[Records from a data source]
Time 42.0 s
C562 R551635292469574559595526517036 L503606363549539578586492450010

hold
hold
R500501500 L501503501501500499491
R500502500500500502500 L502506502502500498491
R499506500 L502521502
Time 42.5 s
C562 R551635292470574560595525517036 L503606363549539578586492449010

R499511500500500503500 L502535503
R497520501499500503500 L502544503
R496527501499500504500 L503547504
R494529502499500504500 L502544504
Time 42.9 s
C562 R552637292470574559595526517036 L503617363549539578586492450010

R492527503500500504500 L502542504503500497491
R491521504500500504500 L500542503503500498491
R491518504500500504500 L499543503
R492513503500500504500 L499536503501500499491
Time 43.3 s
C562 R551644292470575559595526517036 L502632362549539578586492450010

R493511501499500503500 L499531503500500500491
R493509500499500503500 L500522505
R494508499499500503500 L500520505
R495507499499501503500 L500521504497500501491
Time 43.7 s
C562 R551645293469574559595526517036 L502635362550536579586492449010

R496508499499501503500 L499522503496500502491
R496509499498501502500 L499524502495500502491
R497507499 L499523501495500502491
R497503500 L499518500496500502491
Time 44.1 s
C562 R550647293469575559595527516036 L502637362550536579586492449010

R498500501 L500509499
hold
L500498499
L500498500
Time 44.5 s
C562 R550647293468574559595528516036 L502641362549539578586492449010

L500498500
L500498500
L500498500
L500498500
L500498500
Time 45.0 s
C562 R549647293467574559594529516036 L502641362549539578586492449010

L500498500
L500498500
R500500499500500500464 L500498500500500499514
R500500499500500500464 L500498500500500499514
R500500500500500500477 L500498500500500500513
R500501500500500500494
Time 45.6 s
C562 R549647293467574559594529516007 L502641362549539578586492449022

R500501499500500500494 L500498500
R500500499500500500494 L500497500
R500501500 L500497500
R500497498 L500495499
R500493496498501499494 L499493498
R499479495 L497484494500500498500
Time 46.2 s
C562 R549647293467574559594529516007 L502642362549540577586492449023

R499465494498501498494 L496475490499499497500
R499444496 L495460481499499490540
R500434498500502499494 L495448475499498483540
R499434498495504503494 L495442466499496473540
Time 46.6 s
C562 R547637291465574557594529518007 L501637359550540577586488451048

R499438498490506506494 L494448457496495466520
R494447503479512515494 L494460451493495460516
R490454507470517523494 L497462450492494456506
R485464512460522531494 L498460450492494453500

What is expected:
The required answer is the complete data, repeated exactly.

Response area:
Time 42.0 s
C562 R551635292469574559595526517036 L503606363549539578586492450010

hold
hold
R500501500 L501503501501500499491
R500502500500500502500 L502506502502500498491
R499506500 L502521502
Time 42.5 s
C562 R551635292470574560595525517036 L503606363549539578586492449010

R499511500500500503500 L502535503
R497520501499500503500 L502544503
R496527501499500504500 L503547504
R494529502499500504500 L502544504
Time 42.9 s
C562 R552637292470574559595526517036 L503617363549539578586492450010

R492527503500500504500 L502542504503500497491
R491521504500500504500 L500542503503500498491
R491518504500500504500 L499543503
R492513503500500504500 L499536503501500499491
Time 43.3 s
C562 R551644292470575559595526517036 L502632362549539578586492450010

R493511501499500503500 L499531503500500500491
R493509500499500503500 L500522505
R494508499499500503500 L500520505
R495507499499501503500 L500521504497500501491
Time 43.7 s
C562 R551645293469574559595526517036 L502635362550536579586492449010

R496508499499501503500 L499522503496500502491
R496509499498501502500 L499524502495500502491
R497507499 L499523501495500502491
R497503500 L499518500496500502491
Time 44.1 s
C562 R550647293469575559595527516036 L502637362550536579586492449010

R498500501 L500509499
hold
L500498499
L500498500
Time 44.5 s
C562 R550647293468574559595528516036 L502641362549539578586492449010

L500498500
L500498500
L500498500
L500498500
L500498500
Time 45.0 s
C562 R549647293467574559594529516036 L502641362549539578586492449010

L500498500
L500498500
R500500499500500500464 L500498500500500499514
R500500499500500500464 L500498500500500499514
R500500500500500500477 L500498500500500500513
R500501500500500500494
Time 45.6 s
C562 R549647293467574559594529516007 L502641362549539578586492449022

R500501499500500500494 L500498500
R500500499500500500494 L500497500
R500501500 L500497500
R500497498 L500495499
R500493496498501499494 L499493498
R499479495 L497484494500500498500
Time 46.2 s
C562 R549647293467574559594529516007 L502642362549540577586492449023

R499465494498501498494 L496475490499499497500
R499444496 L495460481499499490540
R500434498500502499494 L495448475499498483540
R499434498495504503494 L495442466499496473540
Time 46.6 s
C562 R547637291465574557594529518007 L501637359550540577586488451048

R499438498490506506494 L494448457496495466520
R494447503479512515494 L494460451493495460516
R490454507470517523494 L497462450492494456506
R485464512460522531494 L498460450492494453500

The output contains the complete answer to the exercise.